I'm hoping that the RegEx community can help settle a debate that we are having within our company regarding scaled-up commercial batches.

We are planning on submitting an ANDA for a generic parenteral product that is manufactured aseptically.  We plan to submit exhibit batches at 30 L and propose 100 L batch sizes for the commercial batches within the ANDA.
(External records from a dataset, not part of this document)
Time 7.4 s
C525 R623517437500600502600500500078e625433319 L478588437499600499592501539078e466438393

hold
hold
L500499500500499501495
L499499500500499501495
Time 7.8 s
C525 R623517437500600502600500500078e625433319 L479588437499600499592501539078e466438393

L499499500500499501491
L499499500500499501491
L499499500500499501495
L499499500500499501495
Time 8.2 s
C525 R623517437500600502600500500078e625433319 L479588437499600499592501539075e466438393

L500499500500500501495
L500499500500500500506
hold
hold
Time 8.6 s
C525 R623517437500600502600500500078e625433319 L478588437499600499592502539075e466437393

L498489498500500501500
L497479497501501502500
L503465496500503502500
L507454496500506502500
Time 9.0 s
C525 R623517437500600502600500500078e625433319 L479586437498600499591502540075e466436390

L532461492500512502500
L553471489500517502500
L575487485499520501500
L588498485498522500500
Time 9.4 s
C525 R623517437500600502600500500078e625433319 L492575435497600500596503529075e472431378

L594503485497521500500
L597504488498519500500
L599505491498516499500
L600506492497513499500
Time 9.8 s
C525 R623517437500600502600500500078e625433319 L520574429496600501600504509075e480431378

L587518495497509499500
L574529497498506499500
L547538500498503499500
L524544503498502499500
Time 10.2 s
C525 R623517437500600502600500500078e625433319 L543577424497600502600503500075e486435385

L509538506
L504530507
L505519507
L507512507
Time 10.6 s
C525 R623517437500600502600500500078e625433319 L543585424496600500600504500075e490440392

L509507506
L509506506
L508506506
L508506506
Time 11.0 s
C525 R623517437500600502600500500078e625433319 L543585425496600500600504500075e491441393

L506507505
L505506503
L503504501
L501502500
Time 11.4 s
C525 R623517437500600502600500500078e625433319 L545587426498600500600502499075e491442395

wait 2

One viewpoint has referenced the FDA "Changes to an Approved NDA or ANDA guidance", section VII.B.2 where it states "Changes to aseptic processing methods, including scale, that extend the total processing, including bulk storage time, by more than 50 percent beyond the
validated limits in the approved application" [italics added for emphasis].  This is interpreted to mean that an addititional PAS filing would be required in order to scale up to the 100 L batch size, since the ANDA will only have validation data (media fill) on the 30 L batch size.

The other viewpoint is that if FDA approves the ANDA, the 100 L batch size may be used commercially once that batch size/process has been validated. The 100 L batch size is considered to be approved by FDA and by extension, the validation data for that particular commercial batch size that is generated post-approval but prior to launch is a part of the "approved" application, even though FDA has not reviewed that data as a part of the ANDA (as with any scale up, even for non-aseptic processes).

Which interpretation is correct?  If the 100 L batch size is included and approved as a part of the ANDA, would a subsequent PAS be required to be filed and approved before we can implement the scaled up batch size or can we simply validate the 100 L batch size and launch after the ANDA has been approved?

Thanks in advance for helping to settle the issue!